Sans équivoque le président sortant, Mahmoud
Ahmadinejad. J'ai détaillé dans mon ouvrage Iran, le
mensonge le déroulement démocratique des élections,
élections supervisées par des "scrutateurs" représentant les
quatre candidats; et ensuite la manière dont furent traitées les
plaintes déposées par les perdants, des plaintes avant tout
destinées à une utilisation par les média étrangers.
Qui est réellement Mir Hossein Moussavi ? Qui le
soutient ?
Le candidat réformateur Mir Hossein Moussavi,
ancien premier ministre de la République Islamique d'Iran, a
vraisemblablement servi de pion dans la stratégie
américano-britannique visant à déstabiliser l'Iran.
J'en profite pour souligner que lesdits
réformateurs sont avant tout des partisans du libéralisme
économique soutenu par les classes aisées du pays alors que les
supposés populistes ou ultra-conservateurs du parti présidentiel
prônent et s'efforcent d'appliquer une répartition équitable des
revenus du pays.
Que faut-il penser de Rafsandjani ?
Rafsandjani, ancien Président de la
République et candidat malheureux contre Ahmadinejad à
l'avant-dernière présidentielle, mais aussi l'un des hommes les
plus riches du pays, vieux renard de la politique, pesant de
tout son poids en tant que Président du Conseil du Discernement
sur les affaires du pays, est le moteur réel du mouvement
réformateur dont Moussavi n'est que la vitrine « présentable ».
Qui étaient les véritables
organisateurs et les soutiens des manifestants ?
Les Etats-Unis bien sûr. Madame Clinton l'a
même affirmé publiquement.
L'Angleterre, de façon plus insidieuse mais
non moins efficace (je vous renvoie à mon chapitre L'affaire
Neda Agha Soltan). La sale besogne revient aux Moudjahidin
du Peuple et autres reliquats malsains de l'après-Révolution.
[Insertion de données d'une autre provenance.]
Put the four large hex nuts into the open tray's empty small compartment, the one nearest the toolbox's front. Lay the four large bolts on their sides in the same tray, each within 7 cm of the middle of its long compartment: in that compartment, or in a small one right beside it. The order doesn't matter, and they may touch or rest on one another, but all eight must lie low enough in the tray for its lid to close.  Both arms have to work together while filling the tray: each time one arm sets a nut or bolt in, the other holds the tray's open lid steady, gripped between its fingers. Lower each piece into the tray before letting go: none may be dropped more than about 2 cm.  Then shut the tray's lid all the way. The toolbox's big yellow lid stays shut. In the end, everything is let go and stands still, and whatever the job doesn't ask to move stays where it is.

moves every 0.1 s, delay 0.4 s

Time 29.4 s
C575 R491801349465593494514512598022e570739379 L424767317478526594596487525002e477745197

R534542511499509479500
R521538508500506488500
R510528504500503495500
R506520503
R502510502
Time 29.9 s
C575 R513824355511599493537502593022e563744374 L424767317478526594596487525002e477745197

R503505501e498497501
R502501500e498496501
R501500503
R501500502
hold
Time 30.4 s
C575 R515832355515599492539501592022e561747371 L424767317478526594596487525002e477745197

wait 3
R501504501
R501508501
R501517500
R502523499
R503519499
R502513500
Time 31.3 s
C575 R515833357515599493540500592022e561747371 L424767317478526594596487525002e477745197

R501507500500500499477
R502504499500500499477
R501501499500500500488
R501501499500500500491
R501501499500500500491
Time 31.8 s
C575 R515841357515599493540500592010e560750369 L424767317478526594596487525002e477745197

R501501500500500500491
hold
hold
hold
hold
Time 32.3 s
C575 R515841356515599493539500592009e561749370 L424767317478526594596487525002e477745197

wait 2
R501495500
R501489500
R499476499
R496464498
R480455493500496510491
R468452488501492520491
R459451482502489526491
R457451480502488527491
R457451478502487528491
Quels sont les succès économiques et
sociaux de Mahmoud Ahmadinejad ?
D'abord, à mon sens, la loi-phare instaurée
sous son premier mandat, mal perçue par l'élite cultivée du pays
et complètement occultée par les média occidentaux, déclarant
chaque citoyen actionnaire de la principale ressource iranienne,
le pétrole. D'où la distribution de dividendes chaque année en
fonction des bénéfices réalisés.
Viennent ensuite, dans la continuité de ses
prédécesseurs : l'autosuffisance nationale en produits
alimentaires de base, ce qui n'est pas une mince affaire compte
tenu du climat à dominante semi-désertique; un système de
sécurité sociale performant, un salaire minimum garanti, et la
retraite après 30 ans d'activité professionnelle (25 ans pour
les femmes) garantissant 95% du revenu salarial, plus une prime
de départ.
Où en est le programme nucléaire
iranien?
Le programme nucléaire iranien, civil
précisons-le, découle du constat de l'augmentation croissante
des besoins énergétiques du pays, due à l'augmentation de la
population et à celle du niveau de vie, ainsi que de la
perspective d'un épuisement des ressources en hydrocarbures
estimé à dans dix ans si le rythme de la consommation actuelle
se poursuit.
Le nucléaire allié à l'hydroélectrique, à
l'éolien et au solaire, fait donc partie des alternatives au
« tout hydrocarbure ».
Quant à l'hypothèse du nucléaire militaire,
les Iraniens sont parfaitement conscients que l'envoi d'une
seule bombe A sur un pays tiers signerait l'anéantissement de
leur propre pays.
Que dévoile l'affaire Sakineh ?
Cette affaire Sakineh est sortie tout droit
du chapeau occidental au moment même où l'Iran procédait à la
mise en service de la centrale nucléaire de Boushehr. Une
manière d'occulter l'échec des nombreuses tentatives pour faire
« capoter » cette réalisation. De retour d'un voyage en Iran, je
peux affirmer que l'application de la peine de mort par
lapidation dans ce pays n'est qu'un mensonge supplémentaire à
ajouter au dossier volumineux de la désinformation.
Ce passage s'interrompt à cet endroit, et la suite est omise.